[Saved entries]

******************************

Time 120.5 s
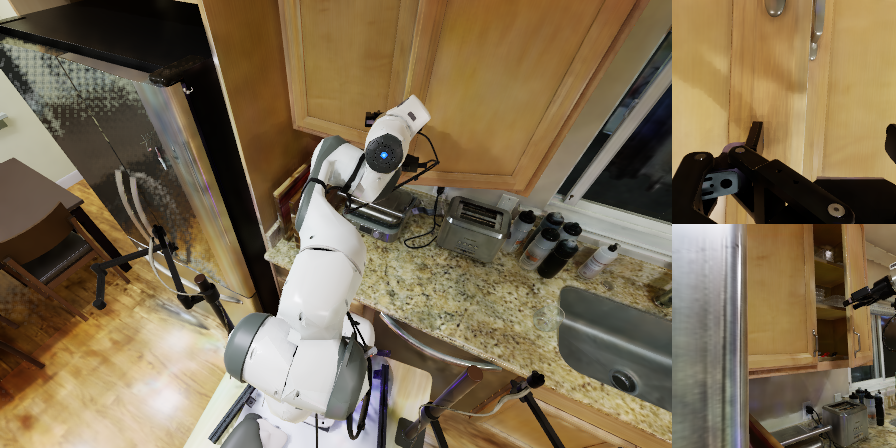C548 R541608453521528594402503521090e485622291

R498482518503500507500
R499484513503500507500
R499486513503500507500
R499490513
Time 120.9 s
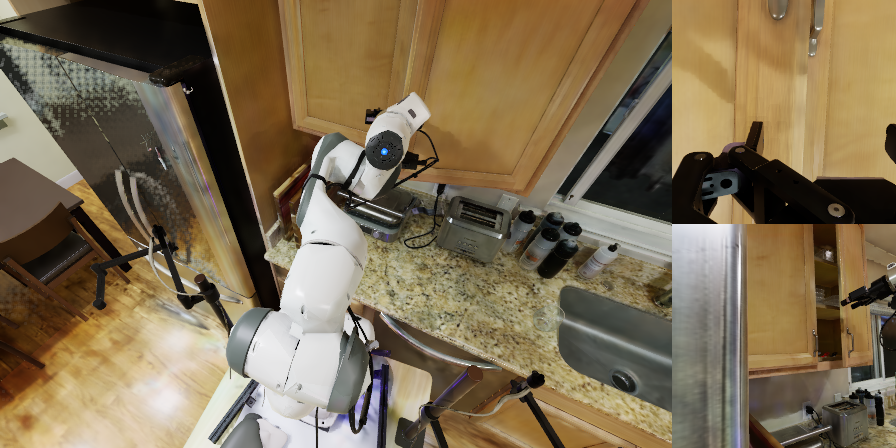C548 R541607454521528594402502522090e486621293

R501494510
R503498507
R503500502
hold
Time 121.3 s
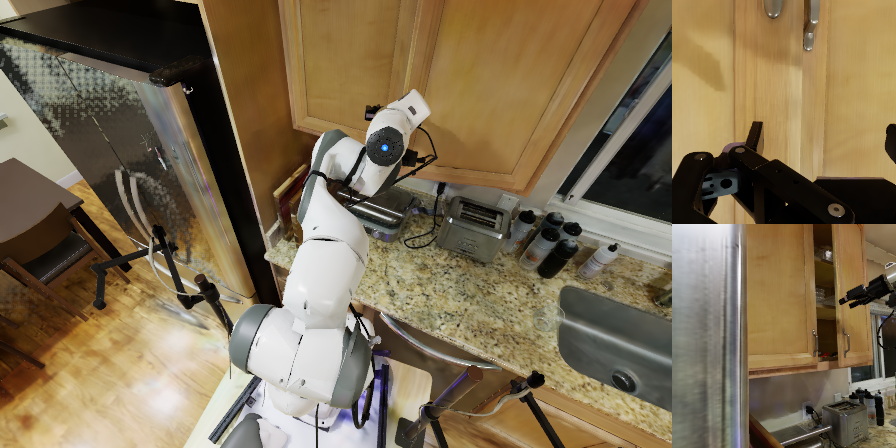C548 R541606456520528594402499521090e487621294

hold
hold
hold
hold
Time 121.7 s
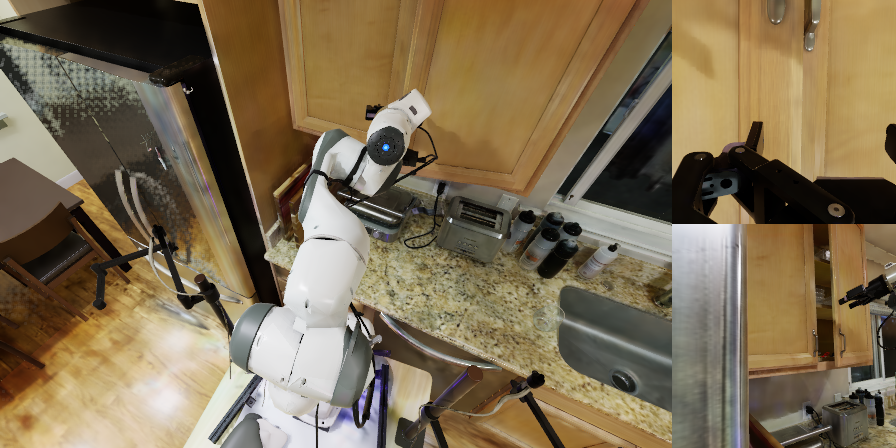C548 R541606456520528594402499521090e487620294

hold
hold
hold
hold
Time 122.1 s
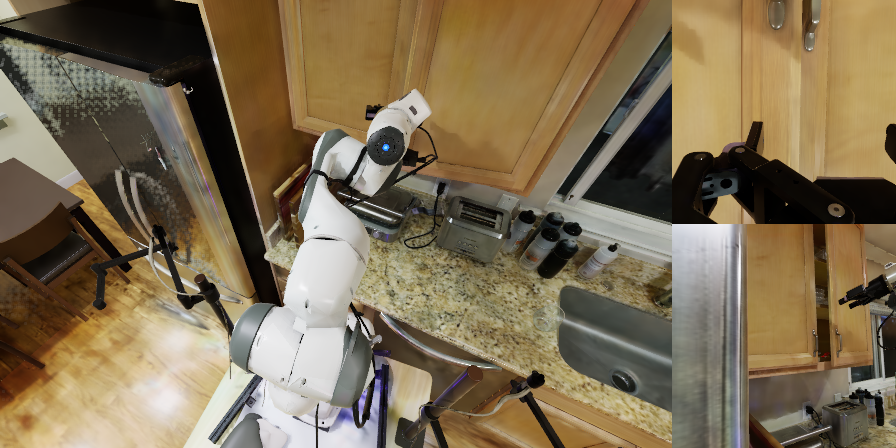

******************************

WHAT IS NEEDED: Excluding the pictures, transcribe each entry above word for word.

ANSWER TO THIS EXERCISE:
Time 120.5 s
C548 R541608453521528594402503521090e485622291

R498482518503500507500
R499484513503500507500
R499486513503500507500
R499490513
Time 120.9 s
C548 R541607454521528594402502522090e486621293

R501494510
R503498507
R503500502
hold
Time 121.3 s
C548 R541606456520528594402499521090e487621294

hold
hold
hold
hold
Time 121.7 s
C548 R541606456520528594402499521090e487620294

hold
hold
hold
hold
Time 122.1 s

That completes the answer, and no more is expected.